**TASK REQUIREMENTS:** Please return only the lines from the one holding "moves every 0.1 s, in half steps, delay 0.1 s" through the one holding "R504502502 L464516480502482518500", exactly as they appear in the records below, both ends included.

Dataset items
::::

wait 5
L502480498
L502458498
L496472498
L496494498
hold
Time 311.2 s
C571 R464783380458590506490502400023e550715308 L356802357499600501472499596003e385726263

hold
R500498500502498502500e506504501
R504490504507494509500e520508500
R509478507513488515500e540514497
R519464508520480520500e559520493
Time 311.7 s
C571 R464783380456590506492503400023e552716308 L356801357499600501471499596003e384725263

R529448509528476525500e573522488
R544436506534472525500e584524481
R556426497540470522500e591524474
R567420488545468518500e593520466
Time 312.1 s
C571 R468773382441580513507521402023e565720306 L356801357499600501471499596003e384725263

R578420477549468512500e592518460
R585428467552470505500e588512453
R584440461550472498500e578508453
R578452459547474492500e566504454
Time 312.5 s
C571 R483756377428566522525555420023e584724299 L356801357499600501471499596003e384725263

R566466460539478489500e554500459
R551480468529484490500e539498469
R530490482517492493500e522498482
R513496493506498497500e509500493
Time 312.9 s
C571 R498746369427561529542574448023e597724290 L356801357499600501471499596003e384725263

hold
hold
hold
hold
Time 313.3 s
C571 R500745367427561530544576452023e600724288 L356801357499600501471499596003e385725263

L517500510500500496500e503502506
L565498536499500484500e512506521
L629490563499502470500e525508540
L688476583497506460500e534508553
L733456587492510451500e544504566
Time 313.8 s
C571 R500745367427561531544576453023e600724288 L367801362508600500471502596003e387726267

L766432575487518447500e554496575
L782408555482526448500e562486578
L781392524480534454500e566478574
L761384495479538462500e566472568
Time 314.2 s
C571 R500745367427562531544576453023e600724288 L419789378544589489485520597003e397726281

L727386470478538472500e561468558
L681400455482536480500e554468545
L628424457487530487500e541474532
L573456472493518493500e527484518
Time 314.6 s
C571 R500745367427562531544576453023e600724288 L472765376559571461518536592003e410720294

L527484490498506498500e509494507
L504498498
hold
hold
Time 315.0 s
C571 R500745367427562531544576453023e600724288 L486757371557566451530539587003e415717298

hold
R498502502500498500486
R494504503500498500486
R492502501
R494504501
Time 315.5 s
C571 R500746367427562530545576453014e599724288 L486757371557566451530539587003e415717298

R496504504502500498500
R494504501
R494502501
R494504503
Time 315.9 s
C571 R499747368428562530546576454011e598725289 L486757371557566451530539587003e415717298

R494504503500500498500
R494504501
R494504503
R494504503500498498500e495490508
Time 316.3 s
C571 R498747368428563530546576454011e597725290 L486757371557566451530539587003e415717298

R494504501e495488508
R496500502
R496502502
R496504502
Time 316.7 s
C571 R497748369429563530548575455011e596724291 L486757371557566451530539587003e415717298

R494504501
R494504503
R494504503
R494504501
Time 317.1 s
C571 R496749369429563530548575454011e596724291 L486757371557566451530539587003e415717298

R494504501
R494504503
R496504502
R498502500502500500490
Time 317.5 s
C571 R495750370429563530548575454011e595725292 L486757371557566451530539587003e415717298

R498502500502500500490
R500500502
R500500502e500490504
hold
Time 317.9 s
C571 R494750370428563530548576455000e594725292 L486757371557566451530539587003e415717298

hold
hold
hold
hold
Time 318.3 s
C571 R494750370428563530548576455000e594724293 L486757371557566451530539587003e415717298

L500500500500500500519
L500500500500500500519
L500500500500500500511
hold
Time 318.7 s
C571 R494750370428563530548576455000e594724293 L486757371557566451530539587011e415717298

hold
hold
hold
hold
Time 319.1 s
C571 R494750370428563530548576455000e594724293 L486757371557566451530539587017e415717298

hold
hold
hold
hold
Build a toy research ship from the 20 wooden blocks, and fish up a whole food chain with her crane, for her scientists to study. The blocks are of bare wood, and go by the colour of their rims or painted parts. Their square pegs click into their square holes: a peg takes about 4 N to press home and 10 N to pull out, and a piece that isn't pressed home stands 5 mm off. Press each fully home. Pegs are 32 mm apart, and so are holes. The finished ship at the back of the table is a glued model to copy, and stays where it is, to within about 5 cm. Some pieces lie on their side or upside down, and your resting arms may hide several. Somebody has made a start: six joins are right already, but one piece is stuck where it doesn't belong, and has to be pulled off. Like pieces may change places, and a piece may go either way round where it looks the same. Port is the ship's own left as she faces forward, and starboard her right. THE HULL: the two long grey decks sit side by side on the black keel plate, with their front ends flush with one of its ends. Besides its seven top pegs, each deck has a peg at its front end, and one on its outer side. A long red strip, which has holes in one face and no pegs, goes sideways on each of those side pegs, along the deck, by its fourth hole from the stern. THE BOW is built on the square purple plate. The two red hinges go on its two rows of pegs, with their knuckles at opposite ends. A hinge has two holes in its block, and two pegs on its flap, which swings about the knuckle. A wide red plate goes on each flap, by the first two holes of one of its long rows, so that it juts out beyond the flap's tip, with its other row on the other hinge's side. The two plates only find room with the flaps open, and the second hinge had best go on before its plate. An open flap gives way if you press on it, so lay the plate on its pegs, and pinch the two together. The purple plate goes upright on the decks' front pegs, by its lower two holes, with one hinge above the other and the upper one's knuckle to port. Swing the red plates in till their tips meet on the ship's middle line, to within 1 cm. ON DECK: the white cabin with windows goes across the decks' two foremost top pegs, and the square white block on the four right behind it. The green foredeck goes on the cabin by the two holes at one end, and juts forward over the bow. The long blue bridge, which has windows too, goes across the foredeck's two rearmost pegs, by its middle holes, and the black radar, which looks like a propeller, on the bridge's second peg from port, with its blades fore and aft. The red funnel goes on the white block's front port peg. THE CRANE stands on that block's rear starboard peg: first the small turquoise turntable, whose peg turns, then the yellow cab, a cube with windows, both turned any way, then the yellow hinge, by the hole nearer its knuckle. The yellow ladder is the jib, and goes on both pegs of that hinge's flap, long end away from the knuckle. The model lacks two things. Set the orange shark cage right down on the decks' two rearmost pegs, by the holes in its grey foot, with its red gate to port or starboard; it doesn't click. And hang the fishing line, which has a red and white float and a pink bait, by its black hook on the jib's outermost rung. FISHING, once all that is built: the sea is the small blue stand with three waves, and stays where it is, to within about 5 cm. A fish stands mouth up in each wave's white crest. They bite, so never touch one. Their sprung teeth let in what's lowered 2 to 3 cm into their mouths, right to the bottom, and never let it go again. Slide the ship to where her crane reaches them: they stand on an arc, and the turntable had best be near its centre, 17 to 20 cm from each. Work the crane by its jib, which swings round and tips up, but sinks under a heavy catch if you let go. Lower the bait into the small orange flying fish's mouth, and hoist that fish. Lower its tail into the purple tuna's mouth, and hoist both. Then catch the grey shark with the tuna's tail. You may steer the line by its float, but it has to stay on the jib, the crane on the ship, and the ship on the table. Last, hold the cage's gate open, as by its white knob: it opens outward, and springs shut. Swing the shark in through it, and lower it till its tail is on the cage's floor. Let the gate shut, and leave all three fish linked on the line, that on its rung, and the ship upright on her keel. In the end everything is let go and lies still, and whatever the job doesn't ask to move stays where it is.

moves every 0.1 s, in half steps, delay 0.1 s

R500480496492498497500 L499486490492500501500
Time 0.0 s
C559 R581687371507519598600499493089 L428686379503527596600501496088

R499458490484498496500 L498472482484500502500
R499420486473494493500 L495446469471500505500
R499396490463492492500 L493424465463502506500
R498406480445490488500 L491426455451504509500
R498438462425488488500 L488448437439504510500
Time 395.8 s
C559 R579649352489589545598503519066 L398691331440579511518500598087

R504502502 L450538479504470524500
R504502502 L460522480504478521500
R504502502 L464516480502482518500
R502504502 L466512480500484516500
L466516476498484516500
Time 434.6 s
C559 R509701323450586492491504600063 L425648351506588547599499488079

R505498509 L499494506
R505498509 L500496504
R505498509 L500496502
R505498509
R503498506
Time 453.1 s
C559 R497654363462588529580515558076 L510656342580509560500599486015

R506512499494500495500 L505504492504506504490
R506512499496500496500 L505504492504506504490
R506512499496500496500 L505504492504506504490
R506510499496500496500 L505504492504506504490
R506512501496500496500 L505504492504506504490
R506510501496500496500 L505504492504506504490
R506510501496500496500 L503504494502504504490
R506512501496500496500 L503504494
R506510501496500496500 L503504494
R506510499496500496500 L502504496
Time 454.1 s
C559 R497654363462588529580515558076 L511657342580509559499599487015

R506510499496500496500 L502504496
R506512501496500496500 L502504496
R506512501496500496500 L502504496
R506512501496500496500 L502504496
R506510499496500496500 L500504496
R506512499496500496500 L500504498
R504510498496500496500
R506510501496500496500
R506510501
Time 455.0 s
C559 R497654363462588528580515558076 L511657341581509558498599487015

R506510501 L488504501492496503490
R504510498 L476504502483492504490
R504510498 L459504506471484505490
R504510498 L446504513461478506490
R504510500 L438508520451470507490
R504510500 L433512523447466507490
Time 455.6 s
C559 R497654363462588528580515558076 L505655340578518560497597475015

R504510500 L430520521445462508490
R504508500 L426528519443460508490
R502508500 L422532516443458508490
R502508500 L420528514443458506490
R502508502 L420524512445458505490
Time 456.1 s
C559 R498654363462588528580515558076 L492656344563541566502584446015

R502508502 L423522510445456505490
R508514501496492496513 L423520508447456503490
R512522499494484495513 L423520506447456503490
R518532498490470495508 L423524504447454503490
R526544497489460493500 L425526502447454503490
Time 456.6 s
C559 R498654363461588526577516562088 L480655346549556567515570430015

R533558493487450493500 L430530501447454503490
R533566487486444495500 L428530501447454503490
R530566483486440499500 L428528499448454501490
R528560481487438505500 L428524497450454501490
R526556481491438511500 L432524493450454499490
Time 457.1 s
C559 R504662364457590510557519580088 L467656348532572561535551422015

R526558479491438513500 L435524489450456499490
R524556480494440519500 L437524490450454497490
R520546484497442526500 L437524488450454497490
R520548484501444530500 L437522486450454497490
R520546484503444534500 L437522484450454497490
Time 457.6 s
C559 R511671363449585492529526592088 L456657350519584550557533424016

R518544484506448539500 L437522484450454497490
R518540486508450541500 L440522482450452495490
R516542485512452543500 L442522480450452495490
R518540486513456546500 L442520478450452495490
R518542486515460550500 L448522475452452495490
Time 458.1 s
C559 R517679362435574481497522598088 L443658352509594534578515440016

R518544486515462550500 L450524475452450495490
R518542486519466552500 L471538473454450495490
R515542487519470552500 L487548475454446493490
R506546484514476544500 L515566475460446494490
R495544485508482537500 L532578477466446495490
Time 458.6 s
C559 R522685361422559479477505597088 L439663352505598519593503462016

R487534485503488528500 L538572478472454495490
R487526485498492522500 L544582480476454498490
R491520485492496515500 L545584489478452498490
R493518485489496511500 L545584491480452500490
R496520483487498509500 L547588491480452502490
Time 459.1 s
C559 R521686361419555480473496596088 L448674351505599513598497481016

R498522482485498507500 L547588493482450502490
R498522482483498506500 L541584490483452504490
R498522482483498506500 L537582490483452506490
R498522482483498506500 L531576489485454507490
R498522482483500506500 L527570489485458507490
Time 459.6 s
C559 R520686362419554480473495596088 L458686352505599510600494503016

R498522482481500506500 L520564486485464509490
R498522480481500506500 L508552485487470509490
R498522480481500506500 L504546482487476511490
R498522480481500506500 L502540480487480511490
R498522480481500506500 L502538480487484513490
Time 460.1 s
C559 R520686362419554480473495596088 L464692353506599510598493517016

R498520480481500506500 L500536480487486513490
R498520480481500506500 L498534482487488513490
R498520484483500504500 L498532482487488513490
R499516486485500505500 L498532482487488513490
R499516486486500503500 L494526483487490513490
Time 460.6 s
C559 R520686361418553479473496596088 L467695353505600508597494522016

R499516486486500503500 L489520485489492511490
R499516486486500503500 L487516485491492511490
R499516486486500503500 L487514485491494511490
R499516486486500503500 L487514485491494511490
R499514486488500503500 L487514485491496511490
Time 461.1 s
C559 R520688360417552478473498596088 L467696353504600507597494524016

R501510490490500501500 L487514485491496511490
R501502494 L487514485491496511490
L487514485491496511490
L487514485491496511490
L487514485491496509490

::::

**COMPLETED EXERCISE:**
moves every 0.1 s, in half steps, delay 0.1 s

R500480496492498497500 L499486490492500501500
Time 0.0 s
C559 R581687371507519598600499493089 L428686379503527596600501496088

R499458490484498496500 L498472482484500502500
R499420486473494493500 L495446469471500505500
R499396490463492492500 L493424465463502506500
R498406480445490488500 L491426455451504509500
R498438462425488488500 L488448437439504510500
Time 395.8 s
C559 R579649352489589545598503519066 L398691331440579511518500598087

R504502502 L450538479504470524500
R504502502 L460522480504478521500
R504502502 L464516480502482518500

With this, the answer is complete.